Sam: It’s all wrong. By rights we shouldn’t even be here. But we are. It’s like in the great stories, Mr. Frodo—the ones that really mattered… full of darkness and danger they were. And sometimes you didn’t want to know the end, because how could the end be happy? How could the world go back to the way it was when so much bad had happened? but in the end, it’s only a passing thing. Even darkness will pass—a new day will come. And when the sun shines, it will shine all the clearer. Those were the stories that stayed with you and meant something, even if you were too small to understand why. But I think I do understand—I know now. The folk in those stories had lots of chances of turning back. Only they didn’t—they kept going, because they were holding onto something.
Frodo: What are we holding onto, Sam?
Sam: That there’s some good in this world, Mr. Frodo. And it’s worth fighting for.
And you can watch it here:
This monologue really wields a sort of power which human beings through the ages have brought forth in order to persevere. This talk of courage, of finding good in the midst of evil, of really having hope that there will be a way to succeed, even if it is not clear today and even if it is not clear tomorrow, or the day after, or the day after. We have to keep fighting, because if we give up, if we give in, then we lose not only in the struggle but in our own faith, our own strength. People sometimes forget, this world can have a bright future. We just have to bring it about. And this applies not only to world struggles but also to our own, personal ones. It applies to everything we have to work for, everything that's a fight, a struggle. We just have to believe that the end is there, it's there somewhere in the future, and every small battle we overcome, every bit of writer's block or sleepless night or bureaucracy that we get past is yet one more step closer toward our goal, toward the end, toward the prize.

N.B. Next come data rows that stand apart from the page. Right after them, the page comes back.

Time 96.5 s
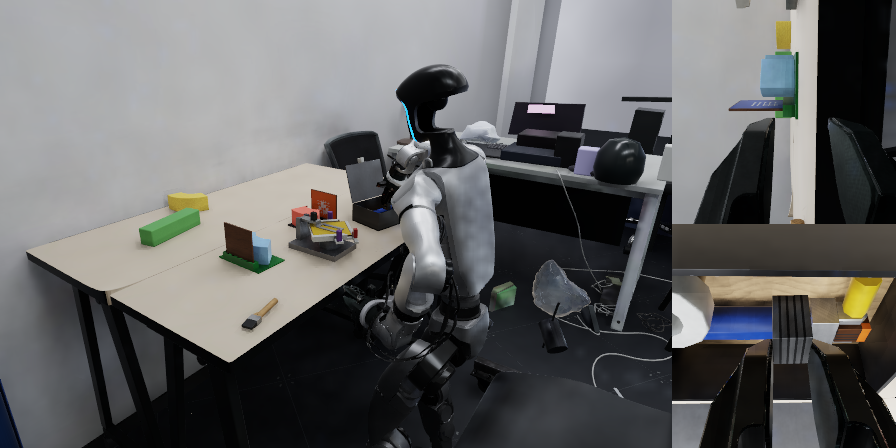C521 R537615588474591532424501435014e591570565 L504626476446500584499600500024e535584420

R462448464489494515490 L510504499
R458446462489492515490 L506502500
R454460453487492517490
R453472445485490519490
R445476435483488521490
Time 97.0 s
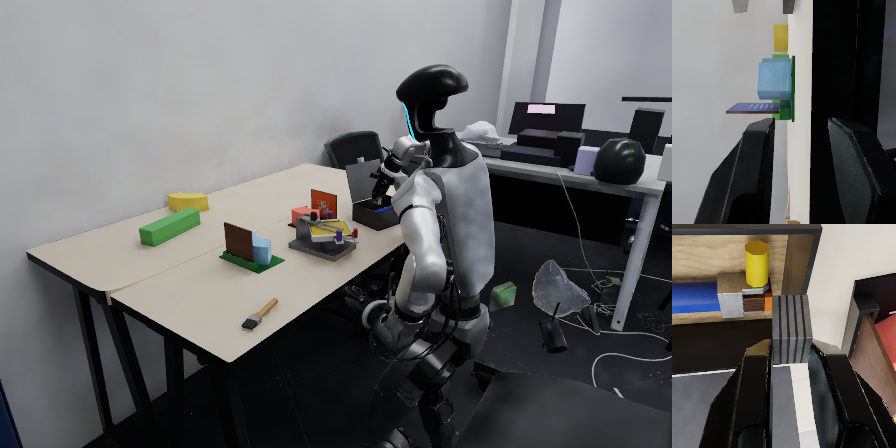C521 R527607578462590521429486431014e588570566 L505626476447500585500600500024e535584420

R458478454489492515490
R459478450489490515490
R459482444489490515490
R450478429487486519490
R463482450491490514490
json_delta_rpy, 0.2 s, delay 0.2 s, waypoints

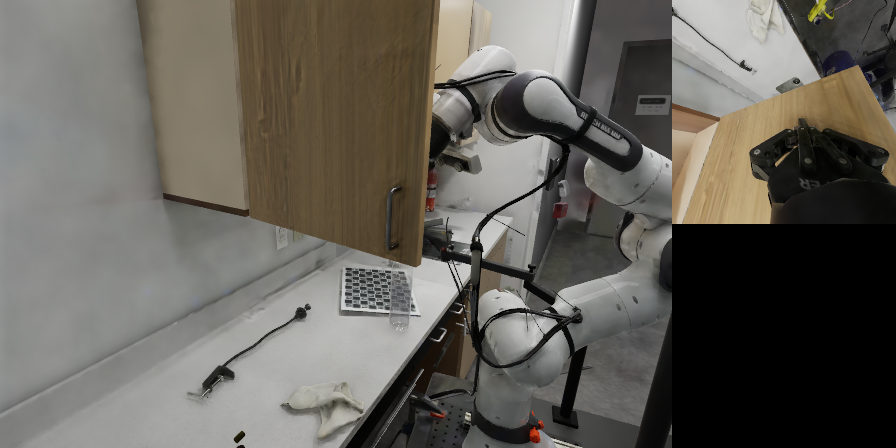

But...but I have a problem with this. I like this idea, but in those stories Sam refers to - even in his own story - there's always a way to take away the power of evil. Whether it is melting a witch or killing a pirate or breaking a spell or destroying a magic ring. But today, in real life, there is never just one thing that will fix everything else. There is no ring of power to destroy, there are no horcruxes to demolish, there is no spell to break or witch to melt or magic object to find. The world is so much more complex than that. The problems of the world don't have such easy, black and white answers. So how can we fix them? They are like weeds, you start to cut them down from one side and they spring up in new places that you cannot get to. So what is there to do? Why can we not just have a ring of power and be done with it? Why does it always have to be so complex...and how can Sam's speech apply when we don't have the key to destroying evil the way he and Frodo do?
If I seem to be contradictory here, this is because I like to be rather contrary - or maybe it's because I see both sides and don't know which one to take.